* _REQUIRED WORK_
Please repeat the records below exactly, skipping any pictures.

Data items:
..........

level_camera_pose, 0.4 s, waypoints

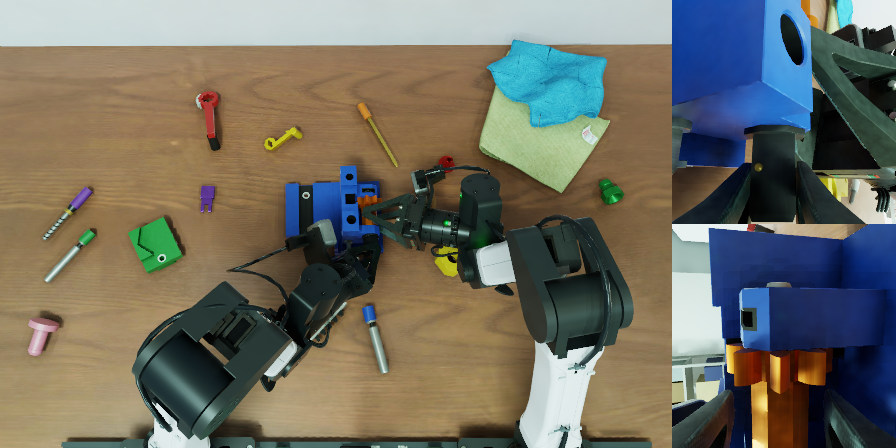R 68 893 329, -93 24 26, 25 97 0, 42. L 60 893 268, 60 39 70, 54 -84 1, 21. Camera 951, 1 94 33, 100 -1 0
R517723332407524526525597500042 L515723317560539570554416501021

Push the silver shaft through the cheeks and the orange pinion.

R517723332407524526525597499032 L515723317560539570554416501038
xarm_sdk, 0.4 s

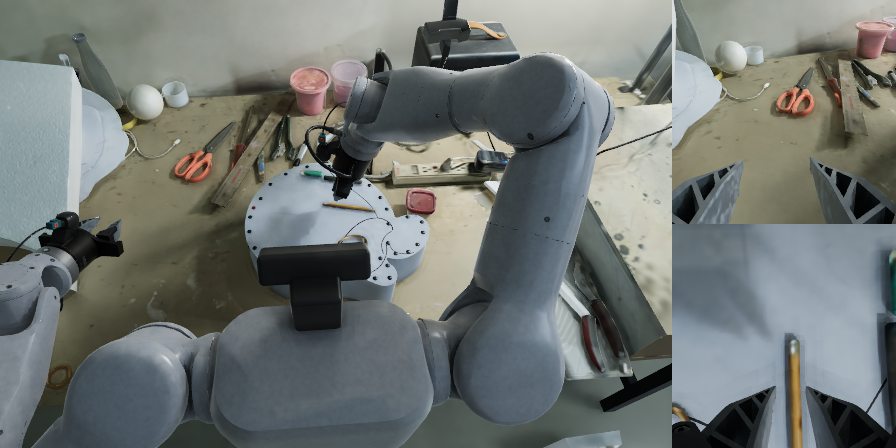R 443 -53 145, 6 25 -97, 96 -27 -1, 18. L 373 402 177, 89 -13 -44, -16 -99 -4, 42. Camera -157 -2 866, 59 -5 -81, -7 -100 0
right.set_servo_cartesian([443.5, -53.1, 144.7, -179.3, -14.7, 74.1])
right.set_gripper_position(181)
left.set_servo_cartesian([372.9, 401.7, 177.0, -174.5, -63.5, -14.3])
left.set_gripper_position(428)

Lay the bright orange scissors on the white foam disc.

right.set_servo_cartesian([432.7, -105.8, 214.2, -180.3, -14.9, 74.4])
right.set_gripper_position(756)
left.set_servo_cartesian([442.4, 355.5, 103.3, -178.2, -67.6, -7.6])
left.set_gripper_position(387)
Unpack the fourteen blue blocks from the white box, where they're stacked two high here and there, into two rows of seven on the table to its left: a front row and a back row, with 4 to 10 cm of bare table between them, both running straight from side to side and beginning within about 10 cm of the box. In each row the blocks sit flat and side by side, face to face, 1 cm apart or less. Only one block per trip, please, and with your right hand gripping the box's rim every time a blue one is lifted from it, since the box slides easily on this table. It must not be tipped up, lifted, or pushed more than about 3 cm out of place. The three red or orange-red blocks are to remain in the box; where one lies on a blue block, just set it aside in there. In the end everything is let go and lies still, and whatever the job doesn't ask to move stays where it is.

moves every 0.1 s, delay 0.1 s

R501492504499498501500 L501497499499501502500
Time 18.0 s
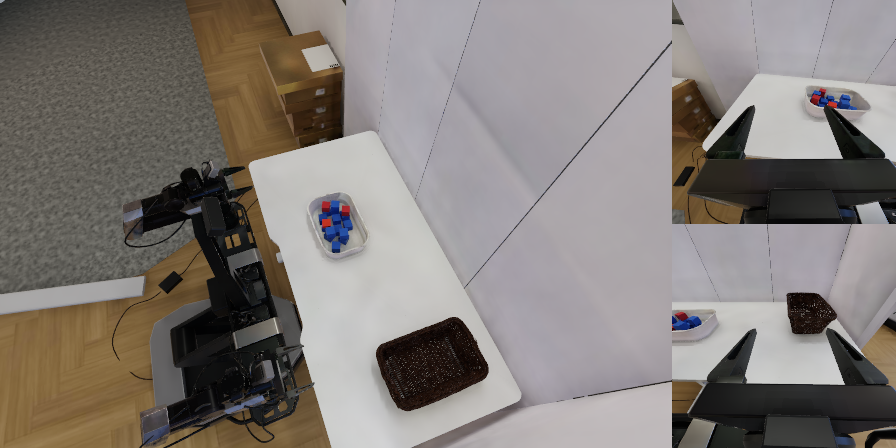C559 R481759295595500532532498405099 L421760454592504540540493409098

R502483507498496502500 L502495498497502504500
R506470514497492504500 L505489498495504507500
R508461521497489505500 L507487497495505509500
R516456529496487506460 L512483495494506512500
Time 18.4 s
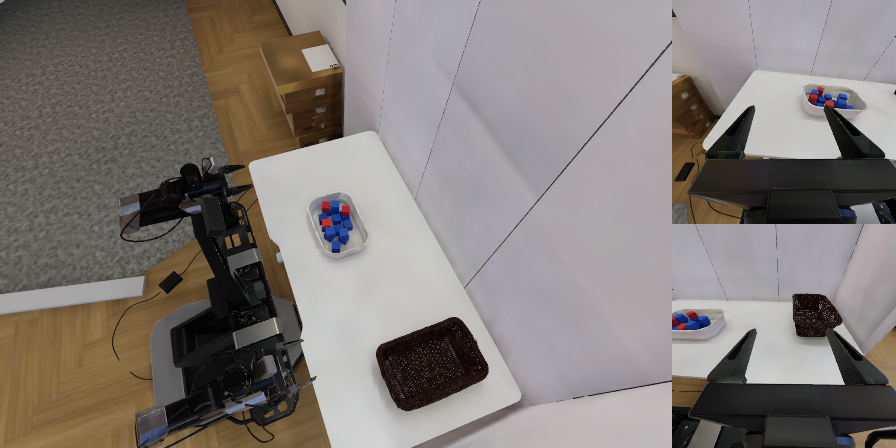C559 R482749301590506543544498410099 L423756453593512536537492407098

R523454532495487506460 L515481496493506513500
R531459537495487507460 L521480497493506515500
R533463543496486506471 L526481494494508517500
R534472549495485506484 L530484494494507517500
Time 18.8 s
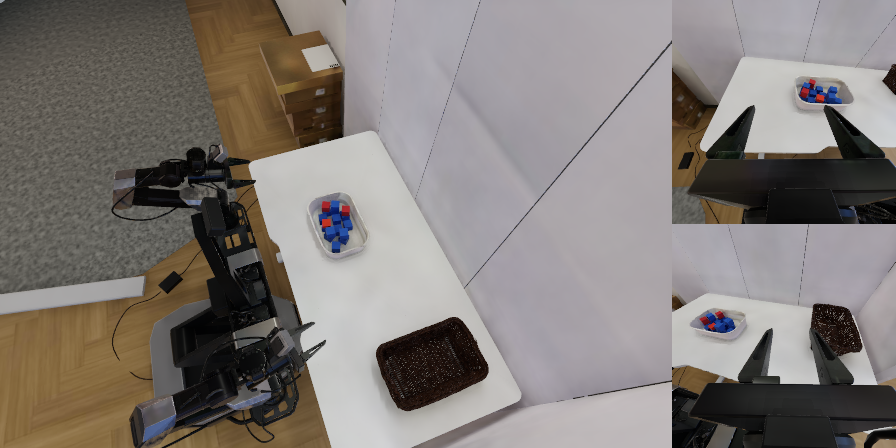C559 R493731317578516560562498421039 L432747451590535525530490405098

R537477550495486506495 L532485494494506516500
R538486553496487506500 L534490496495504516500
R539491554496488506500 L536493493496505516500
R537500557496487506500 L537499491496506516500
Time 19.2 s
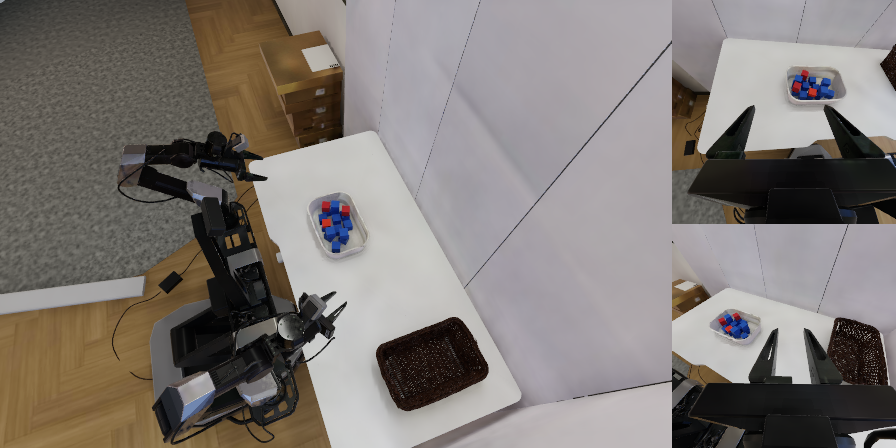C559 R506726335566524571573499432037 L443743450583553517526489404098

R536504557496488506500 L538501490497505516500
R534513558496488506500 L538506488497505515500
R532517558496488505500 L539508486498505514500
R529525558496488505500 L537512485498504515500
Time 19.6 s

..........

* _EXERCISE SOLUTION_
level_camera_pose, 0.4 s, waypoints

R 68 893 329, -93 24 26, 25 97 0, 42. L 60 893 268, 60 39 70, 54 -84 1, 21. Camera 951, 1 94 33, 100 -1 0
R517723332407524526525597500042 L515723317560539570554416501021

Push the silver shaft through the cheeks and the orange pinion.

R517723332407524526525597499032 L515723317560539570554416501038
xarm_sdk, 0.4 s

R 443 -53 145, 6 25 -97, 96 -27 -1, 18. L 373 402 177, 89 -13 -44, -16 -99 -4, 42. Camera -157 -2 866, 59 -5 -81, -7 -100 0
right.set_servo_cartesian([443.5, -53.1, 144.7, -179.3, -14.7, 74.1])
right.set_gripper_position(181)
left.set_servo_cartesian([372.9, 401.7, 177.0, -174.5, -63.5, -14.3])
left.set_gripper_position(428)

Lay the bright orange scissors on the white foam disc.

right.set_servo_cartesian([432.7, -105.8, 214.2, -180.3, -14.9, 74.4])
right.set_gripper_position(756)
left.set_servo_cartesian([442.4, 355.5, 103.3, -178.2, -67.6, -7.6])
left.set_gripper_position(387)
Unpack the fourteen blue blocks from the white box, where they're stacked two high here and there, into two rows of seven on the table to its left: a front row and a back row, with 4 to 10 cm of bare table between them, both running straight from side to side and beginning within about 10 cm of the box. In each row the blocks sit flat and side by side, face to face, 1 cm apart or less. Only one block per trip, please, and with your right hand gripping the box's rim every time a blue one is lifted from it, since the box slides easily on this table. It must not be tipped up, lifted, or pushed more than about 3 cm out of place. The three red or orange-red blocks are to remain in the box; where one lies on a blue block, just set it aside in there. In the end everything is let go and lies still, and whatever the job doesn't ask to move stays where it is.

moves every 0.1 s, delay 0.1 s

R501492504499498501500 L501497499499501502500
Time 18.0 s
C559 R481759295595500532532498405099 L421760454592504540540493409098

R502483507498496502500 L502495498497502504500
R506470514497492504500 L505489498495504507500
R508461521497489505500 L507487497495505509500
R516456529496487506460 L512483495494506512500
Time 18.4 s
C559 R482749301590506543544498410099 L423756453593512536537492407098

R523454532495487506460 L515481496493506513500
R531459537495487507460 L521480497493506515500
R533463543496486506471 L526481494494508517500
R534472549495485506484 L530484494494507517500
Time 18.8 s
C559 R493731317578516560562498421039 L432747451590535525530490405098

R537477550495486506495 L532485494494506516500
R538486553496487506500 L534490496495504516500
R539491554496488506500 L536493493496505516500
R537500557496487506500 L537499491496506516500
Time 19.2 s
C559 R506726335566524571573499432037 L443743450583553517526489404098

R536504557496488506500 L538501490497505516500
R534513558496488506500 L538506488497505515500
R532517558496488505500 L539508486498505514500
R529525558496488505500 L537512485498504515500
Time 19.6 s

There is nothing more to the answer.